Politico: Governors Go on Defense Over Biden Officials' HBCU Land-Grant Funding Claims
From Politico …
Some governors aren’t too happy with the Biden administration's take on funding for land-grant historically Black colleges and universities in their states.
The top officials from both parties are on the defense after Education Secretary Miguel Cardona and Agriculture Secretary Tom Vilsack urged them this week to boost funding for the institutions.
“We know mass standardized letters make for flashy headlines, but the fact is Missouri’s land-grant HBCU, Lincoln University, and all public higher education institutions have seen generational investments under Governor Parson’s Administration,” a spokesperson for Missouri Republican Gov. Mike Parson said in a statement to POLITICO. He added that the university has seen a 63 percent increase in land grant general revenue since the governor took office.
“We’re putting in the work to do better in Missouri. With this letter, we wonder if the federal government is focused on the same or just another distraction from their failed policies."
Key context: An analysis from the Education Department found that inequitable state funding to HBCU land-grant institutions compared to their peer land-grant institutions ranged from $172 million to $2.1 billion in 16 states, including Missouri, Tennessee and Maryland.
“Unacceptable funding inequities have forced many of our nation’s distinguished Historically Black Colleges and Universities to operate with inadequate resources and delay critical investments in everything from campus infrastructure to research and development to student support services,” Cardona said in a statement.
The Second Morrill Act of 1890 required that states, mainly ones a part of the former Confederacy, either show that admission was not restricted by race or establish a separate land-grant institution for Black students to attend. In states that established a land-grant institution for Black students, the law requires that funds are equitably distributed between the two institutions.
What they’re saying: Georgia's Fort Valley State University President Paul Jones, who chairs the Council of 1890s which represents the 19 land-grant HBCUs, applauded the administration for its efforts, saying that states need to step up.
“States are challenged, we understand, trying to meet all of its needs. You have two land-grant institutions within these states,” Jones said in an interview. “I think it’s a matter of ensuring that it’s a priority. In almost all of these situations, states are matching more than one-to-one for the 1862 land grant institutions so I think we have to be seen as a priority. … We’re not competing, we’re actually working together.”
POLITICO contacted the offices of all 16 governors that received a letter from the Biden administration and received responses from six officials at the time of publication of this article.
In Arkansas, a spokesperson for Republican Gov.
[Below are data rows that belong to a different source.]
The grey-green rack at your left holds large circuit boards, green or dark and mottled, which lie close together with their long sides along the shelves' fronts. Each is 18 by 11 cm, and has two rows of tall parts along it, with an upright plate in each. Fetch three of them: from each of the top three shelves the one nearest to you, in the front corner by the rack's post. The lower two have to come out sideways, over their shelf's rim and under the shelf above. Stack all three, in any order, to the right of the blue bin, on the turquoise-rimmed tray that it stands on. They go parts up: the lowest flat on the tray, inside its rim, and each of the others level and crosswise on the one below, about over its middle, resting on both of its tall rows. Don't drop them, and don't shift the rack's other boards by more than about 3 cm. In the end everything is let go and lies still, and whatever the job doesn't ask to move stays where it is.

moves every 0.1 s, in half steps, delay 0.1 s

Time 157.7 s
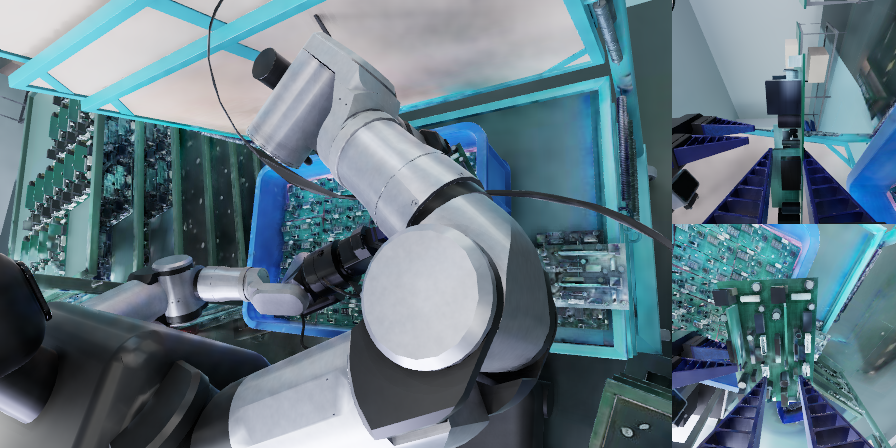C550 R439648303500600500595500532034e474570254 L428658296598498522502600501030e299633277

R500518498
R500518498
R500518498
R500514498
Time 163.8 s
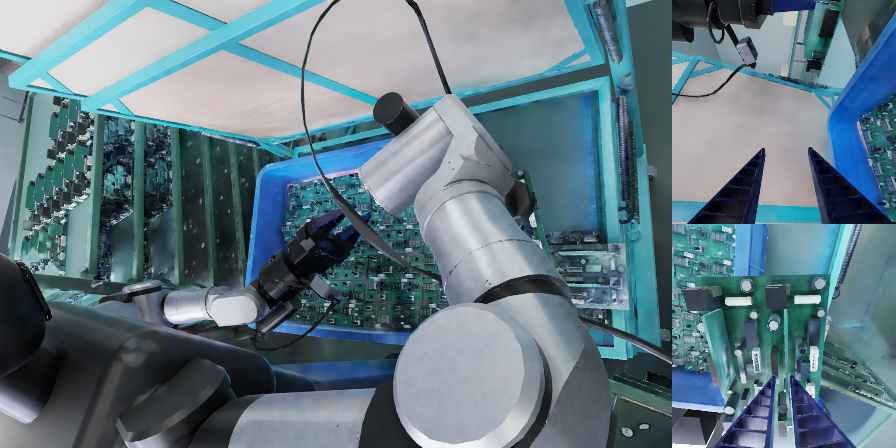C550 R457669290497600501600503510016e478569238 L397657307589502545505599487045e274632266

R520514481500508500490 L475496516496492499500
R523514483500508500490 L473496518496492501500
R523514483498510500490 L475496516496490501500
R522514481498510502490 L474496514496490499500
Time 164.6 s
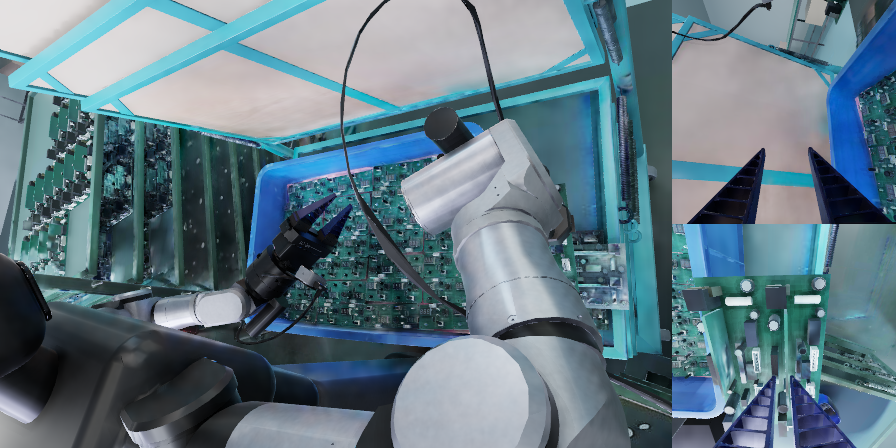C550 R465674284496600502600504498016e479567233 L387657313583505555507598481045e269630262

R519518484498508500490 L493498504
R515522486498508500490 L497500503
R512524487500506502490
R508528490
Sarah Huckabee Sanders said that a “politically charged letter from the Biden administration bureaucrats won’t change her commitment to working with our partners in the legislature.”
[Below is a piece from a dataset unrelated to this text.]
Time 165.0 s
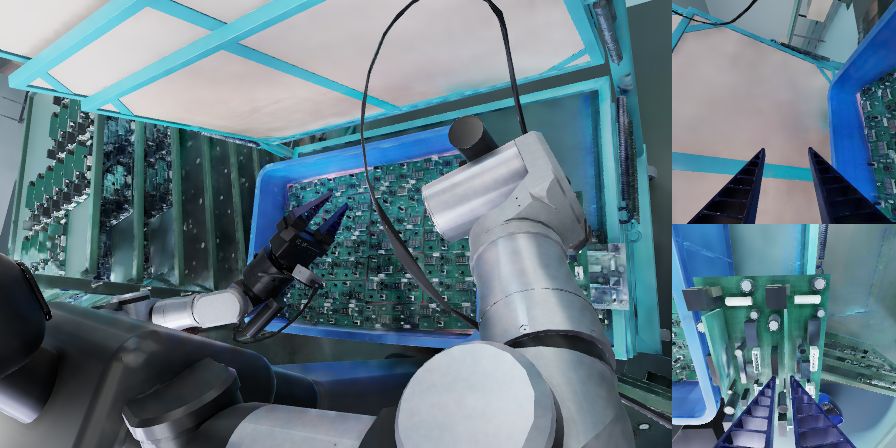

Louisiana Gov. John Bel Edwards, a Democrat, said the state is “still trying to figure it out.” The governor said that he’s asked officials at the state level to meet with federal ones.
“They’re saying there’s a $1.1 [billion] underinvestment in Southern [University] relative to [Louisiana State University] over a 30-year period and point to a federal statute that I think dates back to 1890 when land grant universities came into existence,” Edwards said on the radio show "Ask the Governor" on Wednesday. “If a state accepted land grant assistance from the federal government, then there were certain legal requirements, and so we’re trying to figure out whether that was aspirational, whether that was mandatory and so forth.”
In Maryland and Tennessee, both government offices touted the investments that their respective governors — Democrat Wes Moore and Republican Bill Lee — have made for HBCUs.
In North Carolina, Democratic Gov. Roy Cooper’s office recognized the inequities in funding. The state houses the largest HBCU in the country, North Carolina A&T State University, and Cooper plans on responding to the secretaries’ letter, according to his press secretary.
“These institutions are an important part of North Carolina’s history and our future. It is wrong that these institutions have been underfunded since their inception,” Cooper’s press secretary said in a statement to POLITICO.